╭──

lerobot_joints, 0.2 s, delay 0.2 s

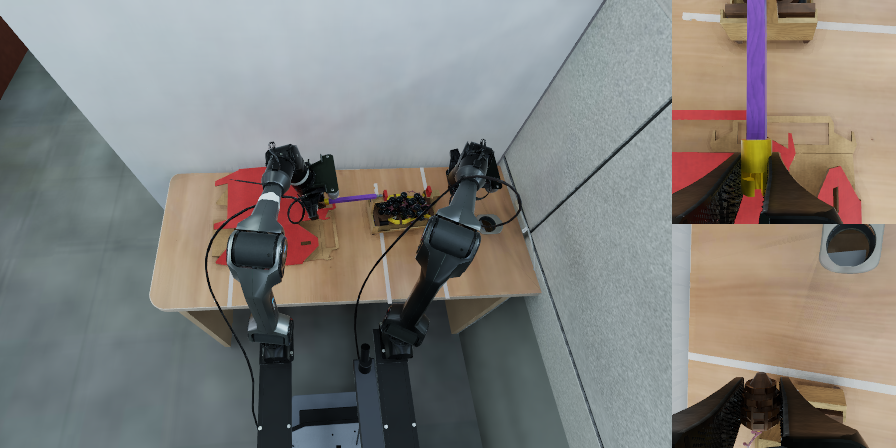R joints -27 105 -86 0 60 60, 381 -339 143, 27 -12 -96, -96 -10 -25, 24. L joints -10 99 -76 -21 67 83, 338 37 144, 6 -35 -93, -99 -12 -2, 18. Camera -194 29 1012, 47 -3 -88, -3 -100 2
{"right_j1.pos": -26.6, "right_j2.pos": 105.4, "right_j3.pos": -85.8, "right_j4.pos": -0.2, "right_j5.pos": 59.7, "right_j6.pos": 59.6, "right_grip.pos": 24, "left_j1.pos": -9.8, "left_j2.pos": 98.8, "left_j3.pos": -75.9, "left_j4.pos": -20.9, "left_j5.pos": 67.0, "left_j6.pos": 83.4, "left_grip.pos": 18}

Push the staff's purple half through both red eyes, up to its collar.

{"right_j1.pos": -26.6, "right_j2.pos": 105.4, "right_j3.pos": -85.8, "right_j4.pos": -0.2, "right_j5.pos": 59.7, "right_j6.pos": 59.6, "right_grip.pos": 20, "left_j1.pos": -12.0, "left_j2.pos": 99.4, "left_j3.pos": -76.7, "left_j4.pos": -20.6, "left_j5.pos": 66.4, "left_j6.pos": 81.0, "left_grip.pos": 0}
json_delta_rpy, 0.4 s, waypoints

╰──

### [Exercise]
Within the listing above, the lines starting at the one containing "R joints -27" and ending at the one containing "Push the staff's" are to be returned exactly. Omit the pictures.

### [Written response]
R joints -27 105 -86 0 60 60, 381 -339 143, 27 -12 -96, -96 -10 -25, 24. L joints -10 99 -76 -21 67 83, 338 37 144, 6 -35 -93, -99 -12 -2, 18. Camera -194 29 1012, 47 -3 -88, -3 -100 2
{"right_j1.pos": -26.6, "right_j2.pos": 105.4, "right_j3.pos": -85.8, "right_j4.pos": -0.2, "right_j5.pos": 59.7, "right_j6.pos": 59.6, "right_grip.pos": 24, "left_j1.pos": -9.8, "left_j2.pos": 98.8, "left_j3.pos": -75.9, "left_j4.pos": -20.9, "left_j5.pos": 67.0, "left_j6.pos": 83.4, "left_grip.pos": 18}

Push the staff's purple half through both red eyes, up to its collar.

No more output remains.